- Papadahandi Location in Odisha, India Papadahandi Papadahandi (India)
- Coordinates: 19°19′24″N 82°31′03″E﻿ / ﻿19.323374°N 82.517524°E
- Country: India
- State: Odisha
- District: Nabarangpur

Languages
- • Official: Odia
- Time zone: UTC+5:30 (IST)
- Vehicle registration: OD
- Lok Sabha constituency: Nabarangpur
- Vidhan Sabha constituency: Nabarangpur
- Website: odisha.gov.in

= Papadahandi =

Papadahandi is a small town located in Nabarangpur district of Odisha, India. It is the block headquarters of Papadahandi block. Papadahandi is situated on National Highway number 201. It is famous for the Ancient Shiva temple and the Champa garden having hundreds of Champa tree. The Sahid Minar located on the bank of Turi river is a memorial.

== Politics ==
Papadahandi comes under Nabarangpur (Odisha Vidhan Sabha constituency) and Nabarangpur (Lok Sabha constituency).

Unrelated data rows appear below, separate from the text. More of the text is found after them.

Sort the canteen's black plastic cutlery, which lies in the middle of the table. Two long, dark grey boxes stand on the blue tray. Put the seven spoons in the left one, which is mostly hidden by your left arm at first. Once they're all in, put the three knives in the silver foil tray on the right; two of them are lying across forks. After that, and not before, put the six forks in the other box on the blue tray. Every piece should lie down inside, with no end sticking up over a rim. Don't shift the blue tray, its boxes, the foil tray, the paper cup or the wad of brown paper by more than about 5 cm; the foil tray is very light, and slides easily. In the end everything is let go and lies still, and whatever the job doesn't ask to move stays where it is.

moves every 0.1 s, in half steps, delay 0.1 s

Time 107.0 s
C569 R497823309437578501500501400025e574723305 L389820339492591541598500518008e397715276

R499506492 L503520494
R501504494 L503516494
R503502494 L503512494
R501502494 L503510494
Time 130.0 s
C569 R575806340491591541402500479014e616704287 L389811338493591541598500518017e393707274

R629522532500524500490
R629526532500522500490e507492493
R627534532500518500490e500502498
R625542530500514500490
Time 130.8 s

Current MLA for Nabarangpur (Odisha Vidhan Sabha constituency) is Sadasiva Pradhani from BJD.

Current MP for Nabarangpur (Lok Sabha constituency) is Ramesh Chandra Majhi from BJD.

==Culture==
For the local people, Dussehra is one of the major festival that has been celebrated in the month of Ashvina. Every year during the time of Dussehra peoples from the neighboring villages come here to see the Durga Puja Pandals and get blessings of Goddess Durga. For the development and renovation of Sri Nilakantheswar Mahadev Temple, recently Govt. of Odisha has approved for the opening of Pilgrim Amenities and community centre at Papadahandi Block.